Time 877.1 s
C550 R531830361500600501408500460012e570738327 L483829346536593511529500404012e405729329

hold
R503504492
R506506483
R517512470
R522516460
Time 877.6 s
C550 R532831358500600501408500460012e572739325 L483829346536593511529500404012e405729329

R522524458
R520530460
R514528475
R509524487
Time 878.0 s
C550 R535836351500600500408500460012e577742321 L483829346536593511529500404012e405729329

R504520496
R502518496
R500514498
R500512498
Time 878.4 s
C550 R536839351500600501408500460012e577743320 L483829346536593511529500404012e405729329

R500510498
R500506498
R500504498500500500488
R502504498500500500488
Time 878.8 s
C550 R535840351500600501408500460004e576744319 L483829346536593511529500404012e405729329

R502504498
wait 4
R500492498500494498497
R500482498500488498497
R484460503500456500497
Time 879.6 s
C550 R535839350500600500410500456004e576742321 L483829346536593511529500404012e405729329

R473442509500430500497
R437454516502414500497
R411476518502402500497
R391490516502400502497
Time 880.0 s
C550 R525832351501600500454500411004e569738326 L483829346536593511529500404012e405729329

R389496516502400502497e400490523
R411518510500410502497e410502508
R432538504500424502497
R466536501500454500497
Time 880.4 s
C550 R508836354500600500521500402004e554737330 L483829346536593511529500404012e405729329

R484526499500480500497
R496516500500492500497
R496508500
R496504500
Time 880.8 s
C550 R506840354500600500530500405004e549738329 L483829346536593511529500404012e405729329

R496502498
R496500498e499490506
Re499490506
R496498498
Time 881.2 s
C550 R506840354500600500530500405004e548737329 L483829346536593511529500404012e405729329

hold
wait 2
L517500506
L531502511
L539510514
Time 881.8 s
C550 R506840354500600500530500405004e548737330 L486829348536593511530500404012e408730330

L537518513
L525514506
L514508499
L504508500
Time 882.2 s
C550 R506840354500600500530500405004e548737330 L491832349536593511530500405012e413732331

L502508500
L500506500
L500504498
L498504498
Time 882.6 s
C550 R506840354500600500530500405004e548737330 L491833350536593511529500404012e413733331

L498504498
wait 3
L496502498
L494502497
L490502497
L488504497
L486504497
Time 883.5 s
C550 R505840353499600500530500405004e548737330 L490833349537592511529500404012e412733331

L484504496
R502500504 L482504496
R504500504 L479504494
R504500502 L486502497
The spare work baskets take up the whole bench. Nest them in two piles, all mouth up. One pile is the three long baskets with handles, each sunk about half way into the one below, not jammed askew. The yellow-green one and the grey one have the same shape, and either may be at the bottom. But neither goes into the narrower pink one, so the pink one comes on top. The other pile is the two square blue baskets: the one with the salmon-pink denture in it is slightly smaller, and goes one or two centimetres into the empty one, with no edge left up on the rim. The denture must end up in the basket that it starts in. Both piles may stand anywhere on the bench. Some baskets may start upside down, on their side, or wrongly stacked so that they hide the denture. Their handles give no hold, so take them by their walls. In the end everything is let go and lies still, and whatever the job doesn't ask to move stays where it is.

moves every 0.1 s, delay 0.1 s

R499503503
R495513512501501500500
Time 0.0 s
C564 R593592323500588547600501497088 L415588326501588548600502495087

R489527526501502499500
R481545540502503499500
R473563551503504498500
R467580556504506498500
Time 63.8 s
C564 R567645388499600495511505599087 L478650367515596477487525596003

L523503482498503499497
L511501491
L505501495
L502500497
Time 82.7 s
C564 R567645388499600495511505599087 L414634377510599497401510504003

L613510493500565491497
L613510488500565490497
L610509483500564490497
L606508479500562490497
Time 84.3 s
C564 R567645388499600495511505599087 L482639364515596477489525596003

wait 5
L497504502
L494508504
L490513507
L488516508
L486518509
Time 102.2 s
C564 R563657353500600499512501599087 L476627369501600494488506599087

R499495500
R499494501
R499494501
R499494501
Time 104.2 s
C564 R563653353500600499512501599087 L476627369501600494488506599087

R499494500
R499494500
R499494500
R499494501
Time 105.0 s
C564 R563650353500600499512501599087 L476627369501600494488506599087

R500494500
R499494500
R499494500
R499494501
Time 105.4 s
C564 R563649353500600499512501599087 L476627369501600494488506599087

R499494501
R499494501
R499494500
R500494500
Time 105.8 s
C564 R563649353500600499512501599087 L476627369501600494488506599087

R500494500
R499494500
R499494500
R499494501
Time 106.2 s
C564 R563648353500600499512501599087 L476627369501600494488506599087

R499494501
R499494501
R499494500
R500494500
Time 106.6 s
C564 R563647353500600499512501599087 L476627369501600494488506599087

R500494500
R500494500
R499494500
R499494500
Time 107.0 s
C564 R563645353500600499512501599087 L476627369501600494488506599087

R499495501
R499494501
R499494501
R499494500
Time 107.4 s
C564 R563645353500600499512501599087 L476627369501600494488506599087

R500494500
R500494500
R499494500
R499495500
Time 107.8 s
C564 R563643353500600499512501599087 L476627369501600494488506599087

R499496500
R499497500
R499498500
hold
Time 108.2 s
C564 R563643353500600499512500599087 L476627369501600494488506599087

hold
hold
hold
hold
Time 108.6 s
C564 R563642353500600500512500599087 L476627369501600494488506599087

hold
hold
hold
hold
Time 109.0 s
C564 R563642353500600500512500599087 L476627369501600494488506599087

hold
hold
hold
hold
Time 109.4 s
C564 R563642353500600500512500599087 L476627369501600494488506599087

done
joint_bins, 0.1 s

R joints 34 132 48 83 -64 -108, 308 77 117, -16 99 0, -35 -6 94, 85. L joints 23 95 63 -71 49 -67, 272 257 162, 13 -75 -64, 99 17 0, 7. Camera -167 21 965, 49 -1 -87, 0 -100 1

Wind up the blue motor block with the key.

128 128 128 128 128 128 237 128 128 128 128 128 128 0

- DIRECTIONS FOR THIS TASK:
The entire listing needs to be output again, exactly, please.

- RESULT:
Time 877.1 s
C550 R531830361500600501408500460012e570738327 L483829346536593511529500404012e405729329

hold
R503504492
R506506483
R517512470
R522516460
Time 877.6 s
C550 R532831358500600501408500460012e572739325 L483829346536593511529500404012e405729329

R522524458
R520530460
R514528475
R509524487
Time 878.0 s
C550 R535836351500600500408500460012e577742321 L483829346536593511529500404012e405729329

R504520496
R502518496
R500514498
R500512498
Time 878.4 s
C550 R536839351500600501408500460012e577743320 L483829346536593511529500404012e405729329

R500510498
R500506498
R500504498500500500488
R502504498500500500488
Time 878.8 s
C550 R535840351500600501408500460004e576744319 L483829346536593511529500404012e405729329

R502504498
wait 4
R500492498500494498497
R500482498500488498497
R484460503500456500497
Time 879.6 s
C550 R535839350500600500410500456004e576742321 L483829346536593511529500404012e405729329

R473442509500430500497
R437454516502414500497
R411476518502402500497
R391490516502400502497
Time 880.0 s
C550 R525832351501600500454500411004e569738326 L483829346536593511529500404012e405729329

R389496516502400502497e400490523
R411518510500410502497e410502508
R432538504500424502497
R466536501500454500497
Time 880.4 s
C550 R508836354500600500521500402004e554737330 L483829346536593511529500404012e405729329

R484526499500480500497
R496516500500492500497
R496508500
R496504500
Time 880.8 s
C550 R506840354500600500530500405004e549738329 L483829346536593511529500404012e405729329

R496502498
R496500498e499490506
Re499490506
R496498498
Time 881.2 s
C550 R506840354500600500530500405004e548737329 L483829346536593511529500404012e405729329

hold
wait 2
L517500506
L531502511
L539510514
Time 881.8 s
C550 R506840354500600500530500405004e548737330 L486829348536593511530500404012e408730330

L537518513
L525514506
L514508499
L504508500
Time 882.2 s
C550 R506840354500600500530500405004e548737330 L491832349536593511530500405012e413732331

L502508500
L500506500
L500504498
L498504498
Time 882.6 s
C550 R506840354500600500530500405004e548737330 L491833350536593511529500404012e413733331

L498504498
wait 3
L496502498
L494502497
L490502497
L488504497
L486504497
Time 883.5 s
C550 R505840353499600500530500405004e548737330 L490833349537592511529500404012e412733331

L484504496
R502500504 L482504496
R504500504 L479504494
R504500502 L486502497
The spare work baskets take up the whole bench. Nest them in two piles, all mouth up. One pile is the three long baskets with handles, each sunk about half way into the one below, not jammed askew. The yellow-green one and the grey one have the same shape, and either may be at the bottom. But neither goes into the narrower pink one, so the pink one comes on top. The other pile is the two square blue baskets: the one with the salmon-pink denture in it is slightly smaller, and goes one or two centimetres into the empty one, with no edge left up on the rim. The denture must end up in the basket that it starts in. Both piles may stand anywhere on the bench. Some baskets may start upside down, on their side, or wrongly stacked so that they hide the denture. Their handles give no hold, so take them by their walls. In the end everything is let go and lies still, and whatever the job doesn't ask to move stays where it is.

moves every 0.1 s, delay 0.1 s

R499503503
R495513512501501500500
Time 0.0 s
C564 R593592323500588547600501497088 L415588326501588548600502495087

R489527526501502499500
R481545540502503499500
R473563551503504498500
R467580556504506498500
Time 63.8 s
C564 R567645388499600495511505599087 L478650367515596477487525596003

L523503482498503499497
L511501491
L505501495
L502500497
Time 82.7 s
C564 R567645388499600495511505599087 L414634377510599497401510504003

L613510493500565491497
L613510488500565490497
L610509483500564490497
L606508479500562490497
Time 84.3 s
C564 R567645388499600495511505599087 L482639364515596477489525596003

wait 5
L497504502
L494508504
L490513507
L488516508
L486518509
Time 102.2 s
C564 R563657353500600499512501599087 L476627369501600494488506599087

R499495500
R499494501
R499494501
R499494501
Time 104.2 s
C564 R563653353500600499512501599087 L476627369501600494488506599087

R499494500
R499494500
R499494500
R499494501
Time 105.0 s
C564 R563650353500600499512501599087 L476627369501600494488506599087

R500494500
R499494500
R499494500
R499494501
Time 105.4 s
C564 R563649353500600499512501599087 L476627369501600494488506599087

R499494501
R499494501
R499494500
R500494500
Time 105.8 s
C564 R563649353500600499512501599087 L476627369501600494488506599087

R500494500
R499494500
R499494500
R499494501
Time 106.2 s
C564 R563648353500600499512501599087 L476627369501600494488506599087

R499494501
R499494501
R499494500
R500494500
Time 106.6 s
C564 R563647353500600499512501599087 L476627369501600494488506599087

R500494500
R500494500
R499494500
R499494500
Time 107.0 s
C564 R563645353500600499512501599087 L476627369501600494488506599087

R499495501
R499494501
R499494501
R499494500
Time 107.4 s
C564 R563645353500600499512501599087 L476627369501600494488506599087

R500494500
R500494500
R499494500
R499495500
Time 107.8 s
C564 R563643353500600499512501599087 L476627369501600494488506599087

R499496500
R499497500
R499498500
hold
Time 108.2 s
C564 R563643353500600499512500599087 L476627369501600494488506599087

hold
hold
hold
hold
Time 108.6 s
C564 R563642353500600500512500599087 L476627369501600494488506599087

hold
hold
hold
hold
Time 109.0 s
C564 R563642353500600500512500599087 L476627369501600494488506599087

hold
hold
hold
hold
Time 109.4 s
C564 R563642353500600500512500599087 L476627369501600494488506599087

done
joint_bins, 0.1 s

R joints 34 132 48 83 -64 -108, 308 77 117, -16 99 0, -35 -6 94, 85. L joints 23 95 63 -71 49 -67, 272 257 162, 13 -75 -64, 99 17 0, 7. Camera -167 21 965, 49 -1 -87, 0 -100 1

Wind up the blue motor block with the key.

128 128 128 128 128 128 237 128 128 128 128 128 128 0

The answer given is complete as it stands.